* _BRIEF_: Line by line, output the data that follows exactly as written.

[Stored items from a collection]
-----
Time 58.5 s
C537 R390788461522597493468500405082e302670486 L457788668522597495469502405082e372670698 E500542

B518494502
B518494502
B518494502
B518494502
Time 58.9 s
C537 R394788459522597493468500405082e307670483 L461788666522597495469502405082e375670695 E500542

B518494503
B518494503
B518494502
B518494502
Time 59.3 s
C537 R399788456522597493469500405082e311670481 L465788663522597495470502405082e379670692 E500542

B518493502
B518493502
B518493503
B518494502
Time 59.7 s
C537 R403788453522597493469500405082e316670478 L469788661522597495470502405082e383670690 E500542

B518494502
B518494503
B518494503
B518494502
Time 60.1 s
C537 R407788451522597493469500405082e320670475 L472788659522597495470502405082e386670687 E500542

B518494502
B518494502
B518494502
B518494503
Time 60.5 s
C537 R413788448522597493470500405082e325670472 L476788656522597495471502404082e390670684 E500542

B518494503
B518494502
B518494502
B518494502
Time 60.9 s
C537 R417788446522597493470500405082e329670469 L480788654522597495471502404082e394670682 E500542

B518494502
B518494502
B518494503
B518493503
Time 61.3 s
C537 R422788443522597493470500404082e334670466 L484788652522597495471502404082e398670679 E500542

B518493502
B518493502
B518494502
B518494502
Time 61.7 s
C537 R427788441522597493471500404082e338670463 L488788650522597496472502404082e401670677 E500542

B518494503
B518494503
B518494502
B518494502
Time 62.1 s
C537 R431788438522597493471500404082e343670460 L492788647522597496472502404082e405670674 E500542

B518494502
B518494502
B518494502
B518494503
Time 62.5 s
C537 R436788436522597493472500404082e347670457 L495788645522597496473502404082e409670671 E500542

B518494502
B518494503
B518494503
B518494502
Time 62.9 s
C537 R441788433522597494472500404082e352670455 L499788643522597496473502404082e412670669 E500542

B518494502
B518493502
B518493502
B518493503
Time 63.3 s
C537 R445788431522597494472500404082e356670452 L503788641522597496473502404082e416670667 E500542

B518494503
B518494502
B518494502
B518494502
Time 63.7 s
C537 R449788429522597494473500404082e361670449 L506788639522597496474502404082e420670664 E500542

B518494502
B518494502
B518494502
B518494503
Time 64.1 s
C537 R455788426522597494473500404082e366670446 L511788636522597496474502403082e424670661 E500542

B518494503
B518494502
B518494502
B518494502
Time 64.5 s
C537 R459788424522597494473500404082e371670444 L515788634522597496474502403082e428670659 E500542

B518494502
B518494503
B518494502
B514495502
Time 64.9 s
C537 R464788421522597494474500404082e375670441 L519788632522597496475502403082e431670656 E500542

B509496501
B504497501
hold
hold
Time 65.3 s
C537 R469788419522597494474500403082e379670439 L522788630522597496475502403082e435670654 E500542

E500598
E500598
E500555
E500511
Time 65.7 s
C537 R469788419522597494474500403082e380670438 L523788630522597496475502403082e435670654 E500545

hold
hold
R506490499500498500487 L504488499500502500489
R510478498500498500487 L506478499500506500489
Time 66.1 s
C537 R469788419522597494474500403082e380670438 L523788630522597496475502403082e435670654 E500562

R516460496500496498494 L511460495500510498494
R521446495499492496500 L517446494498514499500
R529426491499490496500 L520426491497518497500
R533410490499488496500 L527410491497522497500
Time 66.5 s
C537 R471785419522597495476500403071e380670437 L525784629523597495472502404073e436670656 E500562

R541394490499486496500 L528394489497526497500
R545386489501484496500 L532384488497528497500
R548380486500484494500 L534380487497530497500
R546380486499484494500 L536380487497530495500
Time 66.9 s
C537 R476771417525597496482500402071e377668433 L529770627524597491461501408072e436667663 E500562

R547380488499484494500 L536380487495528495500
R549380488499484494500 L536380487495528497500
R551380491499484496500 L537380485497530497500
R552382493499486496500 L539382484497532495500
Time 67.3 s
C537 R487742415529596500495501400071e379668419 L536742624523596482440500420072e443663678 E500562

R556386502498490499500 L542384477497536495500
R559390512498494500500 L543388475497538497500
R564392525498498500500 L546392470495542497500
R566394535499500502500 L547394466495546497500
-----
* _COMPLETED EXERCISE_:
Time 58.5 s
C537 R390788461522597493468500405082e302670486 L457788668522597495469502405082e372670698 E500542

B518494502
B518494502
B518494502
B518494502
Time 58.9 s
C537 R394788459522597493468500405082e307670483 L461788666522597495469502405082e375670695 E500542

B518494503
B518494503
B518494502
B518494502
Time 59.3 s
C537 R399788456522597493469500405082e311670481 L465788663522597495470502405082e379670692 E500542

B518493502
B518493502
B518493503
B518494502
Time 59.7 s
C537 R403788453522597493469500405082e316670478 L469788661522597495470502405082e383670690 E500542

B518494502
B518494503
B518494503
B518494502
Time 60.1 s
C537 R407788451522597493469500405082e320670475 L472788659522597495470502405082e386670687 E500542

B518494502
B518494502
B518494502
B518494503
Time 60.5 s
C537 R413788448522597493470500405082e325670472 L476788656522597495471502404082e390670684 E500542

B518494503
B518494502
B518494502
B518494502
Time 60.9 s
C537 R417788446522597493470500405082e329670469 L480788654522597495471502404082e394670682 E500542

B518494502
B518494502
B518494503
B518493503
Time 61.3 s
C537 R422788443522597493470500404082e334670466 L484788652522597495471502404082e398670679 E500542

B518493502
B518493502
B518494502
B518494502
Time 61.7 s
C537 R427788441522597493471500404082e338670463 L488788650522597496472502404082e401670677 E500542

B518494503
B518494503
B518494502
B518494502
Time 62.1 s
C537 R431788438522597493471500404082e343670460 L492788647522597496472502404082e405670674 E500542

B518494502
B518494502
B518494502
B518494503
Time 62.5 s
C537 R436788436522597493472500404082e347670457 L495788645522597496473502404082e409670671 E500542

B518494502
B518494503
B518494503
B518494502
Time 62.9 s
C537 R441788433522597494472500404082e352670455 L499788643522597496473502404082e412670669 E500542

B518494502
B518493502
B518493502
B518493503
Time 63.3 s
C537 R445788431522597494472500404082e356670452 L503788641522597496473502404082e416670667 E500542

B518494503
B518494502
B518494502
B518494502
Time 63.7 s
C537 R449788429522597494473500404082e361670449 L506788639522597496474502404082e420670664 E500542

B518494502
B518494502
B518494502
B518494503
Time 64.1 s
C537 R455788426522597494473500404082e366670446 L511788636522597496474502403082e424670661 E500542

B518494503
B518494502
B518494502
B518494502
Time 64.5 s
C537 R459788424522597494473500404082e371670444 L515788634522597496474502403082e428670659 E500542

B518494502
B518494503
B518494502
B514495502
Time 64.9 s
C537 R464788421522597494474500404082e375670441 L519788632522597496475502403082e431670656 E500542

B509496501
B504497501
hold
hold
Time 65.3 s
C537 R469788419522597494474500403082e379670439 L522788630522597496475502403082e435670654 E500542

E500598
E500598
E500555
E500511
Time 65.7 s
C537 R469788419522597494474500403082e380670438 L523788630522597496475502403082e435670654 E500545

hold
hold
R506490499500498500487 L504488499500502500489
R510478498500498500487 L506478499500506500489
Time 66.1 s
C537 R469788419522597494474500403082e380670438 L523788630522597496475502403082e435670654 E500562

R516460496500496498494 L511460495500510498494
R521446495499492496500 L517446494498514499500
R529426491499490496500 L520426491497518497500
R533410490499488496500 L527410491497522497500
Time 66.5 s
C537 R471785419522597495476500403071e380670437 L525784629523597495472502404073e436670656 E500562

R541394490499486496500 L528394489497526497500
R545386489501484496500 L532384488497528497500
R548380486500484494500 L534380487497530497500
R546380486499484494500 L536380487497530495500
Time 66.9 s
C537 R476771417525597496482500402071e377668433 L529770627524597491461501408072e436667663 E500562

R547380488499484494500 L536380487495528495500
R549380488499484494500 L536380487495528497500
R551380491499484496500 L537380485497530497500
R552382493499486496500 L539382484497532495500
Time 67.3 s
C537 R487742415529596500495501400071e379668419 L536742624523596482440500420072e443663678 E500562

R556386502498490499500 L542384477497536495500
R559390512498494500500 L543388475497538497500
R564392525498498500500 L546392470495542497500
R566394535499500502500 L547394466495546497500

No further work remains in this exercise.